I-Cards, Arrest Warrants and Bench Warrants

Police frequently misinform suspects that they’re named in "arrest warrants". Most of the time, suspects are named in “i-cards”, which are issued by police, or "bench warrants", which are issued by courts.

A person is “wanted” by police when he is named in an arrest warrant, a bench warrant, or an i-card. Stated a bit differently, a person named in an arrest warrant, a bench warrant, or an i-card is the subject of a “want”.

An i-card is a “want”. It isn’t a “warrant”. Again, this is because an i-card, while often justifying a legal arrest, isn’t issued by a court.

Criminal Courts frequently issue two kinds of warrants as the basis for police to arrest people in New York City: “bench warrants” and “arrest warrants”.

Courts issue bench warrants when defendants fail to complete court-imposed obligations. For example, if a person fails to appear in court on a scheduled date, or fails to pay a fine on time, the court will issue a bench warrant. On average, New York City Criminal Courts issue hundreds of bench warrants each business day.

Courts issue arrest warrants when police officers make written applications that establish “probable cause” to believe that the person named in the warrant has committed a crime. Courts issue arrest warrants relatively infrequently, because police rarely need arrest warrants to make arrests.

Also, filing an arrest warrant in court “commences” a criminal action against the person named in the warrant. This often starts the “speedy trial clock” to start ticking against the prosecutor. Courts dismiss criminal cases when too much “speedy trial time” goes by. For this reason, prosecutors generally prefer not to seek arrest warrants.

Instead, police frequently create i-cards, which can likewise provide a lawful basis for arrest. Creating an i-card takes much less time and effort than getting an arrest warrant signed by a judge. Also, doing so doesn’t create speedy trial issues for prosecutors.

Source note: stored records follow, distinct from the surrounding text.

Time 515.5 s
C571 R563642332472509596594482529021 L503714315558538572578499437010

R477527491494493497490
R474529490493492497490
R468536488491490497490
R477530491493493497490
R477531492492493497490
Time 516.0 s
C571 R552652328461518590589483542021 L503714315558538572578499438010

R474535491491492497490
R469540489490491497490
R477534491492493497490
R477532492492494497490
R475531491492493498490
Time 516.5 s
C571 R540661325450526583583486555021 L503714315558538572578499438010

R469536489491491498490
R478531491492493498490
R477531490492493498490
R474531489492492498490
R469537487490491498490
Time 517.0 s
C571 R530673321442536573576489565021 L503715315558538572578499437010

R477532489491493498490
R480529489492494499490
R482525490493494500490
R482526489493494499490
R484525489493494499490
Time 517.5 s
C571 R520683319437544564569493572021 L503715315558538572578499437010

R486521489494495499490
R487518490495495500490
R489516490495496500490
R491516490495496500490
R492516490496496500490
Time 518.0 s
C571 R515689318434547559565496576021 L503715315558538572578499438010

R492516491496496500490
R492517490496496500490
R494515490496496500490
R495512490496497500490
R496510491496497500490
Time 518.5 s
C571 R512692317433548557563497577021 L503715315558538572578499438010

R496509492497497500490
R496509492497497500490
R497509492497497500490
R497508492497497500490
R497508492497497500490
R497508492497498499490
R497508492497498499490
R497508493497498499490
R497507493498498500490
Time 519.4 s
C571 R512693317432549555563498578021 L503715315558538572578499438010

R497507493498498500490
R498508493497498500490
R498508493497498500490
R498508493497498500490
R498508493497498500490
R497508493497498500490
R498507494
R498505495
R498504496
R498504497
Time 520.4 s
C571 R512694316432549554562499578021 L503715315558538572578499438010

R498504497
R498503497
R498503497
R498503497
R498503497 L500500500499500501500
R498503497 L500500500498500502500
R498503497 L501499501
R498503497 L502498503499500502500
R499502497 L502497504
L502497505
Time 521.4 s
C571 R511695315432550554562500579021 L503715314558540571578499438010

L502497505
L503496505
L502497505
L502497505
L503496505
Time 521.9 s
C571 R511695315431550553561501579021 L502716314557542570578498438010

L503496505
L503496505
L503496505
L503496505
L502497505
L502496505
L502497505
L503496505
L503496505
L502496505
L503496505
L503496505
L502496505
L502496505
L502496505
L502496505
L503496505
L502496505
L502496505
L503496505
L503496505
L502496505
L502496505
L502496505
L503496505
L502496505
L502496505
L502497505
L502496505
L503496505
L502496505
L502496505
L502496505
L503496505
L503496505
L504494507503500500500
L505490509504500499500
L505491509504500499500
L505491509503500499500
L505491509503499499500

The term “i-card” is short for “investigation card”. It’s an internal notification indicating that the NYPD is looking for a “subject”. The person named in an i-card isn’t always someone who police possess probable cause to arrest. The subject might be a “person of interest” who is wanted for questioning. Whether you’re wanted for arrest or questioning, you should never speak with police.

I-card information is entered into an NYPD database. Digitized i-card information is useful for apprehending people wanted by the NYPD: i-cards inform police officers who have no personal knowledge of a case to detain the person named in the i-card.

For example, when stopping a driver for a traffic infraction, a police officer will run the driver’s name through various databases. If doing so triggers an i-card “hit”, the officer will detain the driver.

Police routinely misinform suspects that they’re named in arrest warrants. Police do this because they believe that suspects are more likely to turn themselves in when they falsely believe a judge has issued an arrest warrant. Police commonly notify suspects by phone, or through family members, that they’re named in warrants when in fact they’re named in i-cards.

Despite such deception, from a defendant’s point of view, voluntary surrender, arranged by counsel, with the defendant saying absolutely nothing to police, is virtually always the best course of action, regardless whether the basis for arrest is a warrant or an i-card.


Bruce Yerman is a New York City criminal defense attorney.